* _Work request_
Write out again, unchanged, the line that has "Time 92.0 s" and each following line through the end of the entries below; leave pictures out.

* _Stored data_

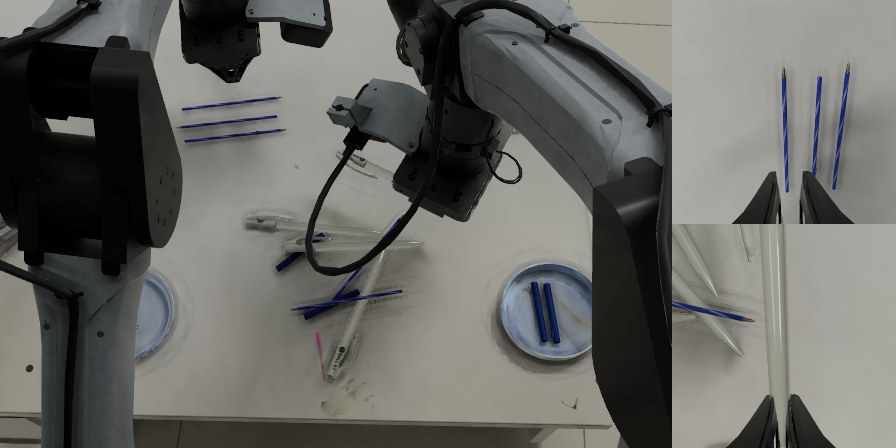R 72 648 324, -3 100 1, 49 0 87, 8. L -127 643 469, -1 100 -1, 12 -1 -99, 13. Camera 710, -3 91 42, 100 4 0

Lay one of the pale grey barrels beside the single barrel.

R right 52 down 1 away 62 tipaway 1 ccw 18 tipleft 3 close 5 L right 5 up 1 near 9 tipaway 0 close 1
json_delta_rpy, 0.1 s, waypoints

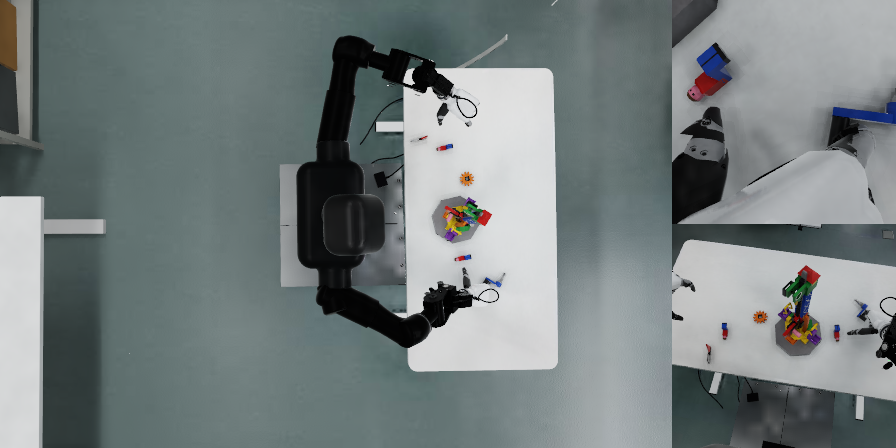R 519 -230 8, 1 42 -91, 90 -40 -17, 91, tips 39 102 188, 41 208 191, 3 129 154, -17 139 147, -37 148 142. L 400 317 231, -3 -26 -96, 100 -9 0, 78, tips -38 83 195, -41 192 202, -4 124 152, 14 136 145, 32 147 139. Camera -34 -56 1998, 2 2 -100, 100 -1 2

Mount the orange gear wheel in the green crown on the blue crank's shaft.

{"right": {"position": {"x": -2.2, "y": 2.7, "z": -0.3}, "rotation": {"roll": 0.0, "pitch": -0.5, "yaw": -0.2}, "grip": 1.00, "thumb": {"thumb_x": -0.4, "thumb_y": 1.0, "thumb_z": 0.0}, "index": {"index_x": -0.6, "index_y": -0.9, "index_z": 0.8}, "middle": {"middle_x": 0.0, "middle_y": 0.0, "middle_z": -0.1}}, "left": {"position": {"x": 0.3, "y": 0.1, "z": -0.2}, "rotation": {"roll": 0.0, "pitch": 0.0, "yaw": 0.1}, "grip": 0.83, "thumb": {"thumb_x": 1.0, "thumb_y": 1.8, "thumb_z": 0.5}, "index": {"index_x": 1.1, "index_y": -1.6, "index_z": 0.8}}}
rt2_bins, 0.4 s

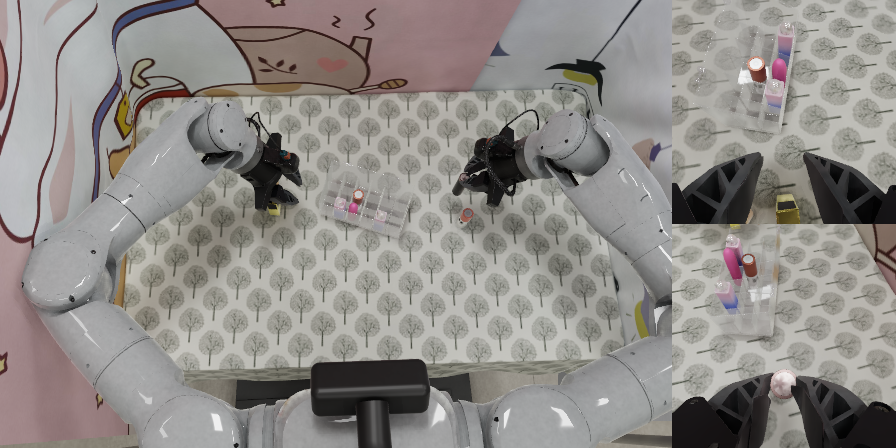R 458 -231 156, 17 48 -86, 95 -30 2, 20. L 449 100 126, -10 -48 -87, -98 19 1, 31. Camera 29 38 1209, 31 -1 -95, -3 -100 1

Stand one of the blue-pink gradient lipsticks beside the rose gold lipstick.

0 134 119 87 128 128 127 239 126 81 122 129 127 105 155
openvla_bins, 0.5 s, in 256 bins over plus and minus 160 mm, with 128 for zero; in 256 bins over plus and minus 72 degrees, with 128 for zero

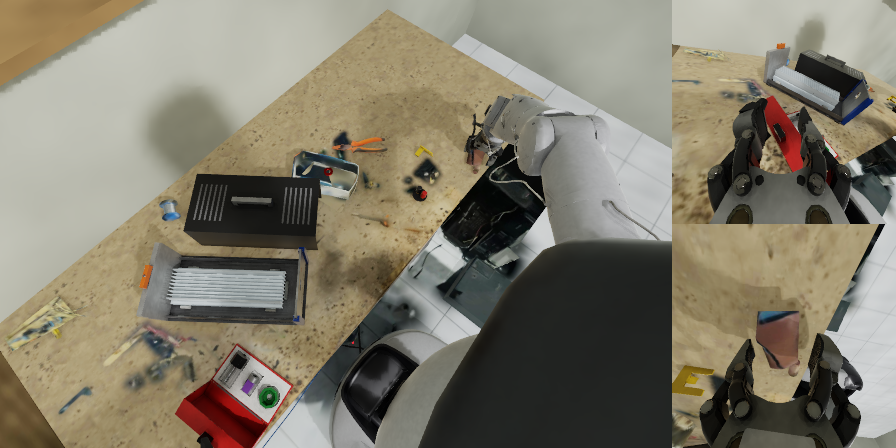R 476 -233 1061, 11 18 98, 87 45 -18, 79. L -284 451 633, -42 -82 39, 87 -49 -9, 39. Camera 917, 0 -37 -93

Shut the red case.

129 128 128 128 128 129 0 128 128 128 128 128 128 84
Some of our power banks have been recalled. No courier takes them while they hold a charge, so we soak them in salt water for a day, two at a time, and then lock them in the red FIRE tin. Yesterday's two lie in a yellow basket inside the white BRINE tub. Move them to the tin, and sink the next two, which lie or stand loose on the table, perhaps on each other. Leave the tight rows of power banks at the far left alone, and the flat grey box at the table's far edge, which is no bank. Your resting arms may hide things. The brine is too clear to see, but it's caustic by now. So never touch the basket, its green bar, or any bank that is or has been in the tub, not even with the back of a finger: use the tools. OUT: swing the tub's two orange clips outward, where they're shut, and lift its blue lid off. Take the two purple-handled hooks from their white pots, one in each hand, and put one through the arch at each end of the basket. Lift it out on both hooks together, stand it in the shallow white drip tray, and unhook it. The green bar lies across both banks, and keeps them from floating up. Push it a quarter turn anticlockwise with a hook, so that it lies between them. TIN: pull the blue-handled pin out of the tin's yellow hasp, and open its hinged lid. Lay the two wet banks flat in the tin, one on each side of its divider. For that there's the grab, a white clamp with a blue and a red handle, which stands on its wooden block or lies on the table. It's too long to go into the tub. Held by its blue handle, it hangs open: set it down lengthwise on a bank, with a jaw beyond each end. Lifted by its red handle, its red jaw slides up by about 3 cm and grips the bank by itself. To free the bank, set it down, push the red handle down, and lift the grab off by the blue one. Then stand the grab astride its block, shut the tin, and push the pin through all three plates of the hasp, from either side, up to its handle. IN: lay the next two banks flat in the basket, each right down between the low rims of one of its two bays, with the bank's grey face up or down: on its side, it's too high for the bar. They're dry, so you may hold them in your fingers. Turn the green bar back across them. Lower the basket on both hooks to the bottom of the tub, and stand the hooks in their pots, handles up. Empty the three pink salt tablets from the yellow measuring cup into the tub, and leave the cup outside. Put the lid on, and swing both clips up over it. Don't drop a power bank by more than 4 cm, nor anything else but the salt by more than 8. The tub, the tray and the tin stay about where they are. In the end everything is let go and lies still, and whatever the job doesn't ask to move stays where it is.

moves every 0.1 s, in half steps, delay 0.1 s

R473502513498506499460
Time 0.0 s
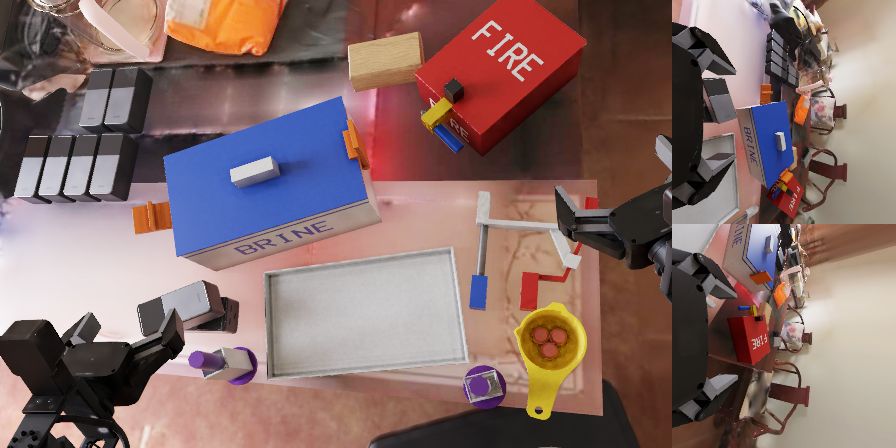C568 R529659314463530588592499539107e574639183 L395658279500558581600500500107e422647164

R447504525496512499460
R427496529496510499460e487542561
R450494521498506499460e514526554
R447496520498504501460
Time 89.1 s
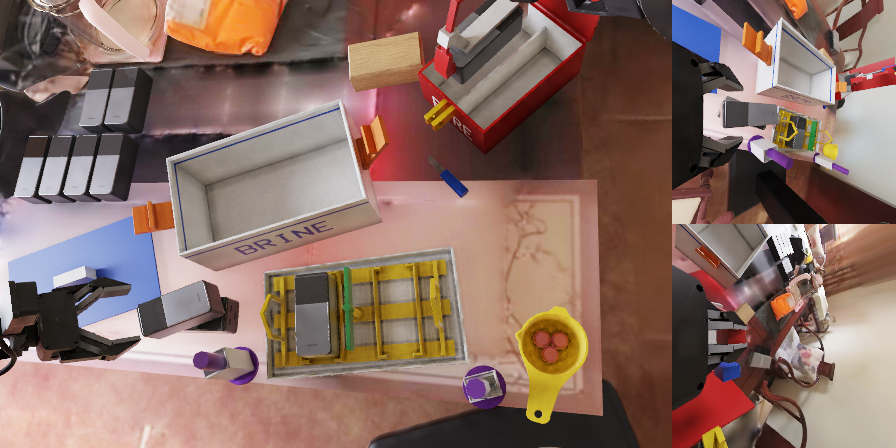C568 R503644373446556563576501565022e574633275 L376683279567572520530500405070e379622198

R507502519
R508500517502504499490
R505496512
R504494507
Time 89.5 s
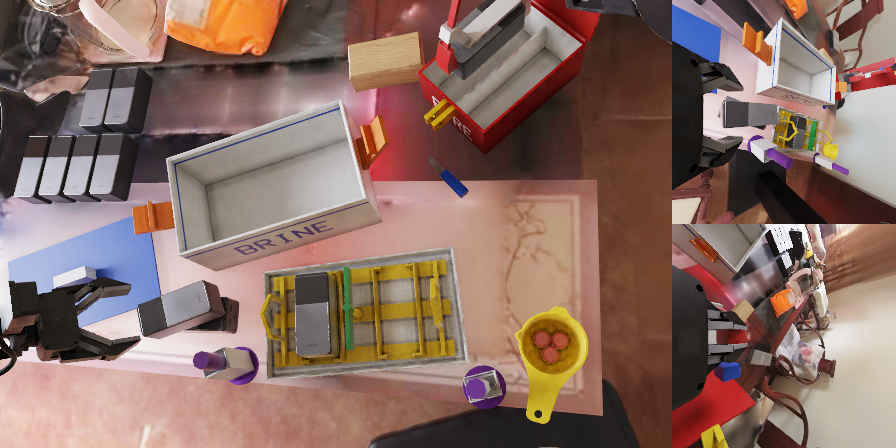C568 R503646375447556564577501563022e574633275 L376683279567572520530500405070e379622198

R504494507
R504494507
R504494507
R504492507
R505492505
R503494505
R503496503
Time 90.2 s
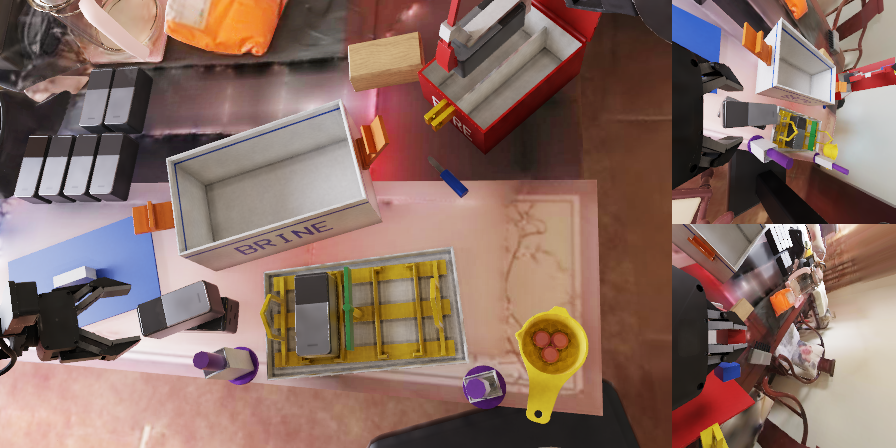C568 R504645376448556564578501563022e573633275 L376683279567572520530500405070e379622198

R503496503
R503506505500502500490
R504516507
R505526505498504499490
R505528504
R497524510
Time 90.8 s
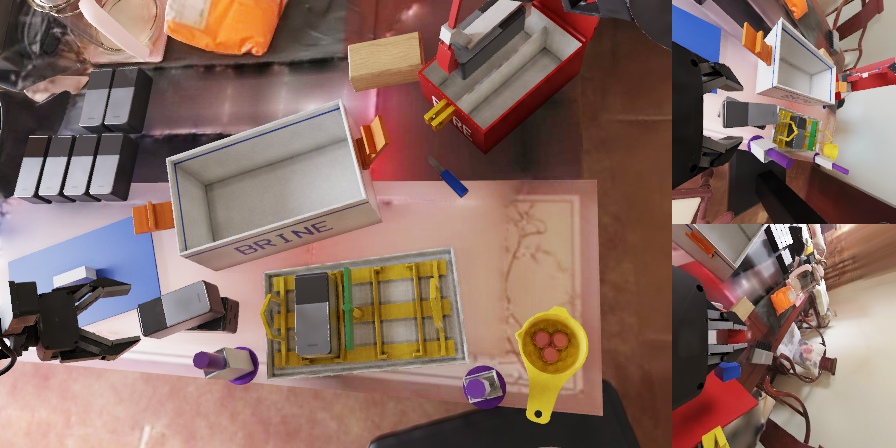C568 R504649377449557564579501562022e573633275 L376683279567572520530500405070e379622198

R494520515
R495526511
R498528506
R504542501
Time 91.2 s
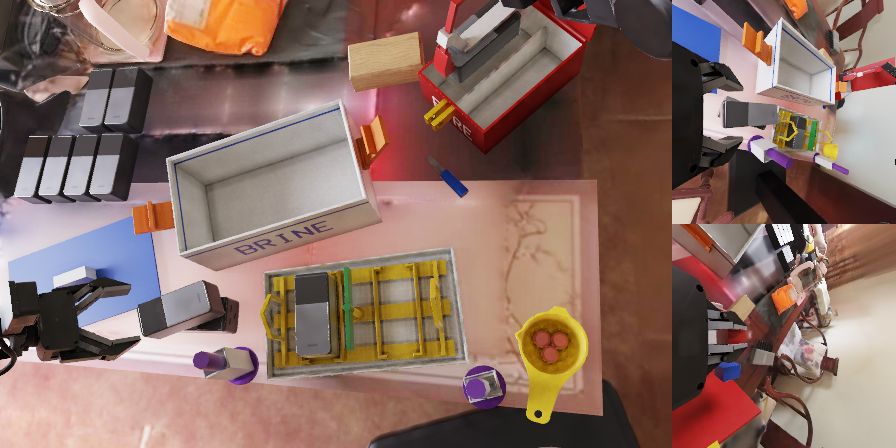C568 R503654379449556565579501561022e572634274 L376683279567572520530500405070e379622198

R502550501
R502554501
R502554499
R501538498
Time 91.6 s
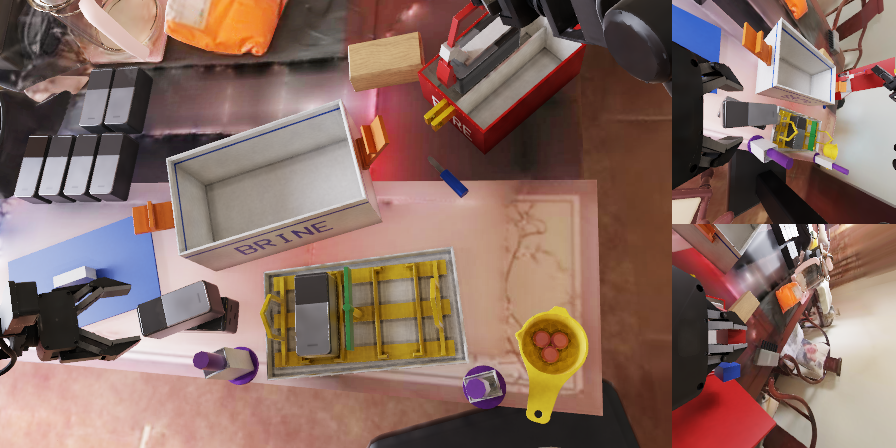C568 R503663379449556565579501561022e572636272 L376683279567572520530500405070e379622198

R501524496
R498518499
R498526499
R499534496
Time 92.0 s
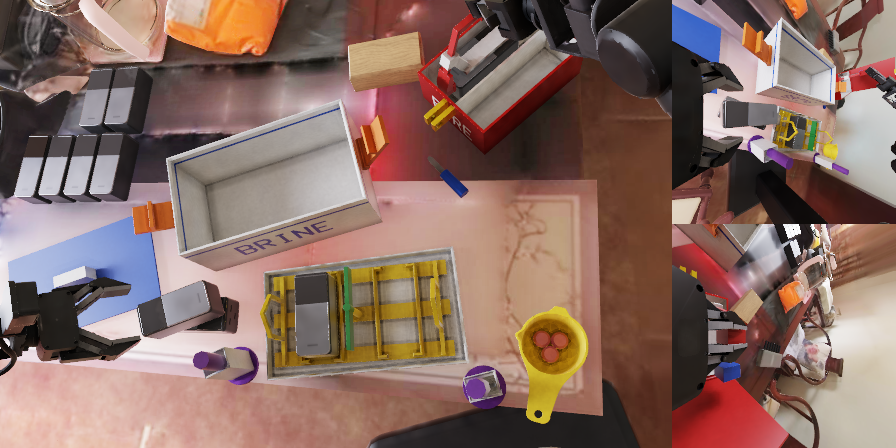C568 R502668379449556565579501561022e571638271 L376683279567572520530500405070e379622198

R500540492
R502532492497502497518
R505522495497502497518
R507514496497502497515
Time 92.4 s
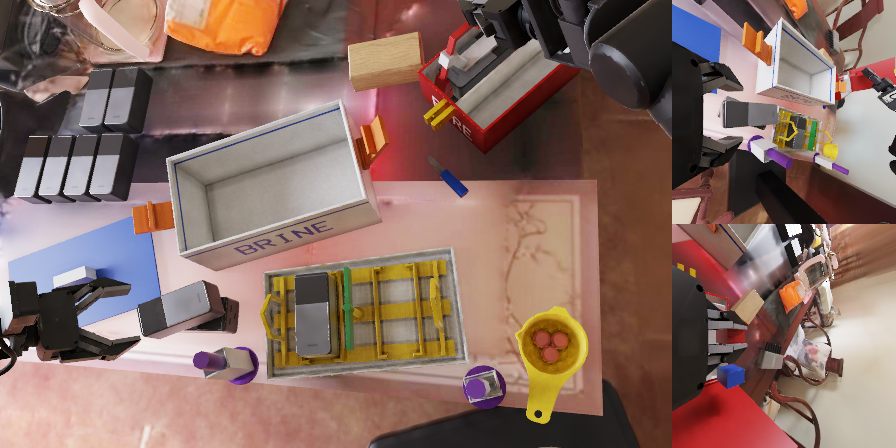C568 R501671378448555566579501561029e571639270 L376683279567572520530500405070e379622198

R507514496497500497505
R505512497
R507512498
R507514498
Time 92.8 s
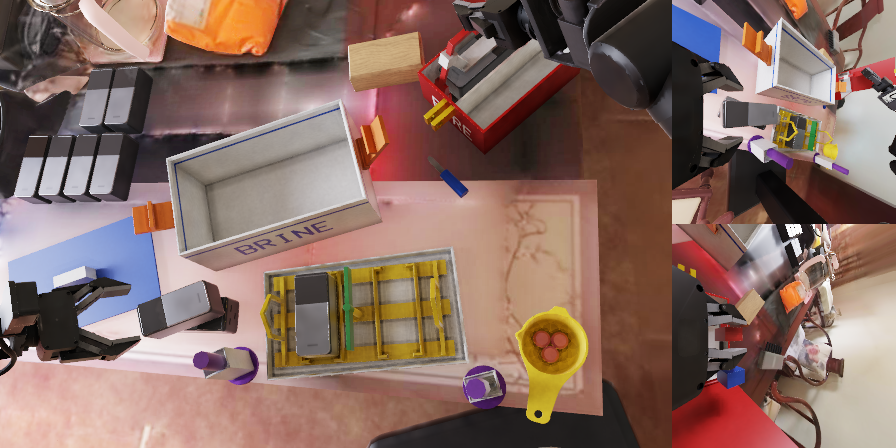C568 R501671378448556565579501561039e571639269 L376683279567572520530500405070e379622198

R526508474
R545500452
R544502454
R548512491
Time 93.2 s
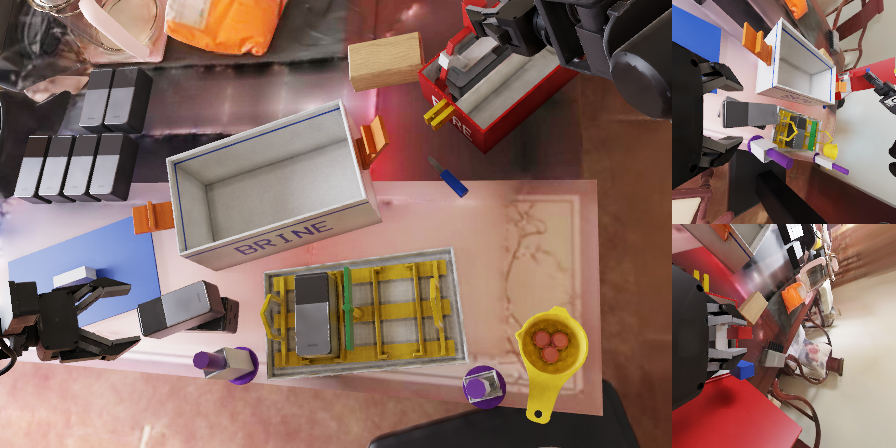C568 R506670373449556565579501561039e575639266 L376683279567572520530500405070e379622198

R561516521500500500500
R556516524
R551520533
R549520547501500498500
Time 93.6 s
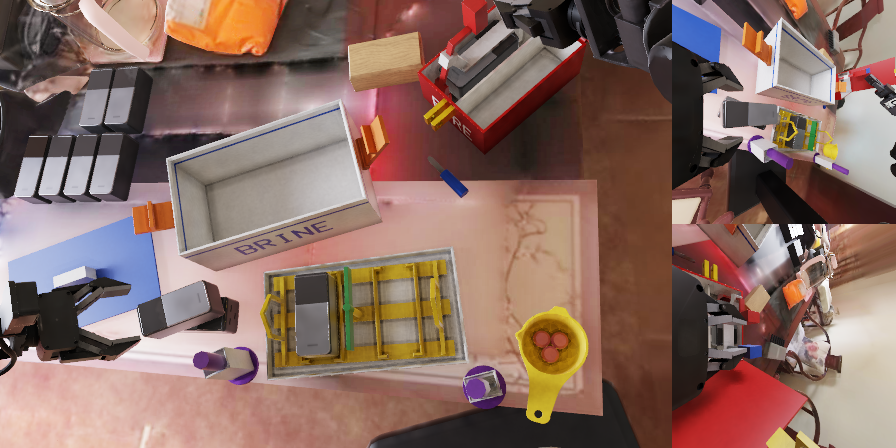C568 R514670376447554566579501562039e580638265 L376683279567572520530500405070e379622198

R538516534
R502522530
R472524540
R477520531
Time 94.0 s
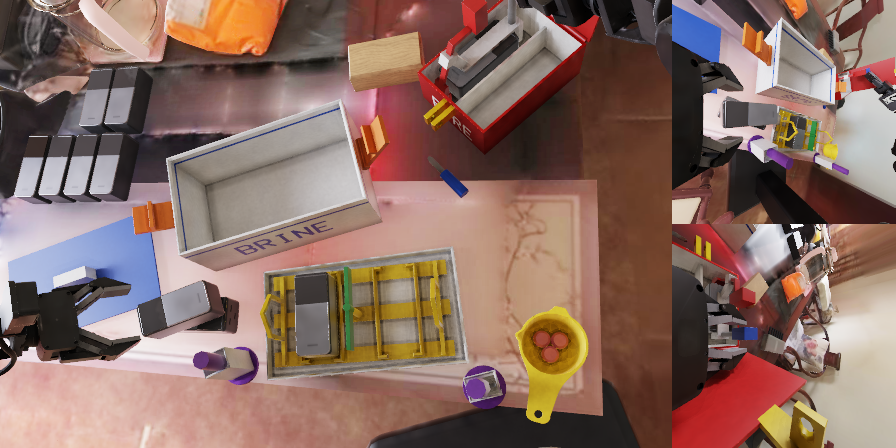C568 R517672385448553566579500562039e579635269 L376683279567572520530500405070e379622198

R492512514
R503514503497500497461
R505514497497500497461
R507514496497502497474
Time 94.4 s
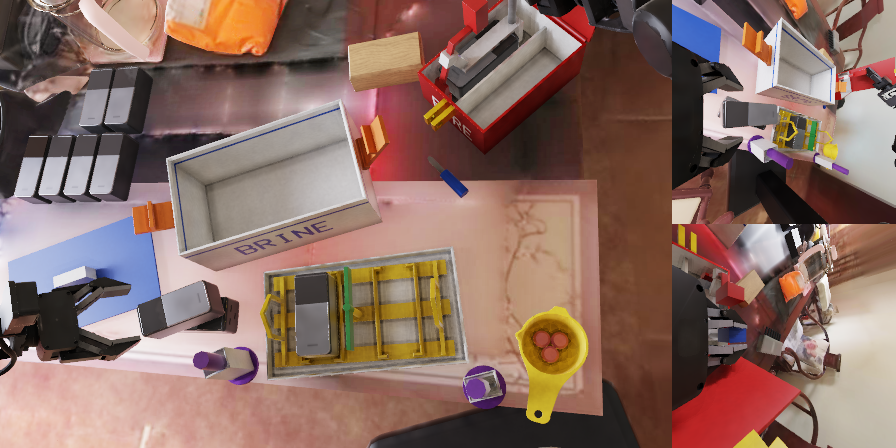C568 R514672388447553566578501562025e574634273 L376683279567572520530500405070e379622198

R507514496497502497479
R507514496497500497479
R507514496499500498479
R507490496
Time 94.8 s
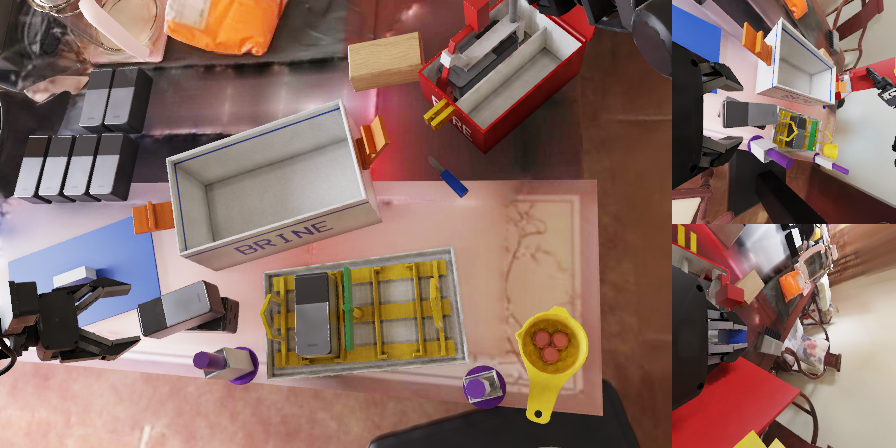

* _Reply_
Time 92.0 s
C568 R502668379449556565579501561022e571638271 L376683279567572520530500405070e379622198

R500540492
R502532492497502497518
R505522495497502497518
R507514496497502497515
Time 92.4 s
C568 R501671378448555566579501561029e571639270 L376683279567572520530500405070e379622198

R507514496497500497505
R505512497
R507512498
R507514498
Time 92.8 s
C568 R501671378448556565579501561039e571639269 L376683279567572520530500405070e379622198

R526508474
R545500452
R544502454
R548512491
Time 93.2 s
C568 R506670373449556565579501561039e575639266 L376683279567572520530500405070e379622198

R561516521500500500500
R556516524
R551520533
R549520547501500498500
Time 93.6 s
C568 R514670376447554566579501562039e580638265 L376683279567572520530500405070e379622198

R538516534
R502522530
R472524540
R477520531
Time 94.0 s
C568 R517672385448553566579500562039e579635269 L376683279567572520530500405070e379622198

R492512514
R503514503497500497461
R505514497497500497461
R507514496497502497474
Time 94.4 s
C568 R514672388447553566578501562025e574634273 L376683279567572520530500405070e379622198

R507514496497502497479
R507514496497500497479
R507514496499500498479
R507490496
Time 94.8 s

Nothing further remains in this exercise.